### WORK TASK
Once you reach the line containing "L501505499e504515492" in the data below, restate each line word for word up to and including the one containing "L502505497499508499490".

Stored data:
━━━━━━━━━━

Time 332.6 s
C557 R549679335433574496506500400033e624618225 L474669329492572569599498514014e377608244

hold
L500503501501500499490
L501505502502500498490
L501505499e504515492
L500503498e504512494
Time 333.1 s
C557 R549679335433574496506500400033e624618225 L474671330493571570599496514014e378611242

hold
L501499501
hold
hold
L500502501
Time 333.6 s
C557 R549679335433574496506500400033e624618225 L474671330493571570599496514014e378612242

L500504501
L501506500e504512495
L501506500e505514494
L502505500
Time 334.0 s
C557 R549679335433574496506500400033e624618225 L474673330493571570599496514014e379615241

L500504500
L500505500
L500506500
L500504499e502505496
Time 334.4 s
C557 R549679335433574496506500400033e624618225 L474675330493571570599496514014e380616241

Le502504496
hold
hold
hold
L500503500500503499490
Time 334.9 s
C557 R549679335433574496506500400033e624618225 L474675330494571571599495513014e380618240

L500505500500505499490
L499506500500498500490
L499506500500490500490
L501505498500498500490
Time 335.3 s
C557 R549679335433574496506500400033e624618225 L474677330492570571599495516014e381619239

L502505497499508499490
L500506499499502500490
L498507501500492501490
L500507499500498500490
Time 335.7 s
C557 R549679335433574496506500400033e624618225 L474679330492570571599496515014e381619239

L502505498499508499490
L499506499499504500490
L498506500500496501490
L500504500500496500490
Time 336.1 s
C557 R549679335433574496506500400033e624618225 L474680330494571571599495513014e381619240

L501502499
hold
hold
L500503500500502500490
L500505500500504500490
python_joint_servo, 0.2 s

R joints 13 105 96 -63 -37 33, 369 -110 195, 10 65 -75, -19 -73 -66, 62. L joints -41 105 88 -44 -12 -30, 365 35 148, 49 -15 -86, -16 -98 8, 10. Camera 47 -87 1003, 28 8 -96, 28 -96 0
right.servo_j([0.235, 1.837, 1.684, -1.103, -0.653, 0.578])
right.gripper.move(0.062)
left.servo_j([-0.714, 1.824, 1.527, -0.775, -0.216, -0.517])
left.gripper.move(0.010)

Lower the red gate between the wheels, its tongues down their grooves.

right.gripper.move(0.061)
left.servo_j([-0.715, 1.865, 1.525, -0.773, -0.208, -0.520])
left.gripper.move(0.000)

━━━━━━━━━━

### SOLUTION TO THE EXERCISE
L501505499e504515492
L500503498e504512494
Time 333.1 s
C557 R549679335433574496506500400033e624618225 L474671330493571570599496514014e378611242

hold
L501499501
hold
hold
L500502501
Time 333.6 s
C557 R549679335433574496506500400033e624618225 L474671330493571570599496514014e378612242

L500504501
L501506500e504512495
L501506500e505514494
L502505500
Time 334.0 s
C557 R549679335433574496506500400033e624618225 L474673330493571570599496514014e379615241

L500504500
L500505500
L500506500
L500504499e502505496
Time 334.4 s
C557 R549679335433574496506500400033e624618225 L474675330493571570599496514014e380616241

Le502504496
hold
hold
hold
L500503500500503499490
Time 334.9 s
C557 R549679335433574496506500400033e624618225 L474675330494571571599495513014e380618240

L500505500500505499490
L499506500500498500490
L499506500500490500490
L501505498500498500490
Time 335.3 s
C557 R549679335433574496506500400033e624618225 L474677330492570571599495516014e381619239

L502505497499508499490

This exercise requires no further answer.